Today August 28 2016 is 268th Birth Anniversary of Johann Wolfgang von Goethe
पु. शि. रेगे (P. S. Rege)'s epigraph for his novella 'Matruka' (मातृका),1978:
'Das Ewig-Weibliche
Zieht uns hinan." Faust II
("Eternal womanhood
Leads upward and on." or
I heard very early in life that Goethe loved Kālidāsa's 'Abhijñānaśākuntalam' so much that he danced by bearing it over his head.
I have never heard any one in India making such a dance after reading Goethe's 'Faust'.
p.s फौस्टला डोक्यावर घेवून भारतात कोणी नाचले का? Perhaps the late Vinda Karandikar (विंदा करंदीकर) did because he translated it in Marathi: फाऊस्ट...

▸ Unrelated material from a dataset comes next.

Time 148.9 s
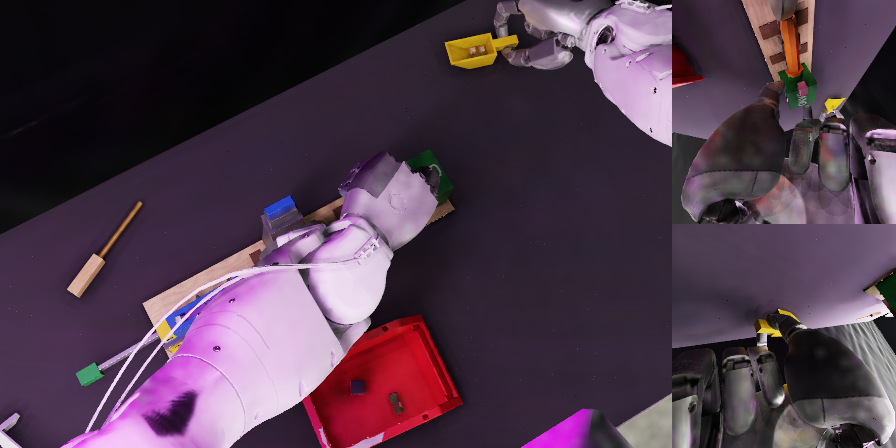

"...Deep in our heart Care quickly makes her nest,
there she engenders secret sorrows
and, in that cradle restless, destroys all quiet joy;
the masks she wears are always new—
she may appear as house and home, as wife and child,
as fire, water, dagger, poison;
we live in dread of things that do not happen
and keep bemoaning losses that never will occur..." (
Stuart Atkins’ translation of Faust)
पु. शि. रेगे (P. S. Rege)'s epigraph for his novella 'Matruka' (मातृका),1978:
'Das Ewig-Weibliche
Zieht uns hinan." Faust II
("Eternal womanhood
Leads upward and on." or
"Eternal Womanhood
Draws us on high")I heard very early in life that Goethe loved Kālidāsa's 'Abhijñānaśākuntalam' so much that he danced by bearing it over his head.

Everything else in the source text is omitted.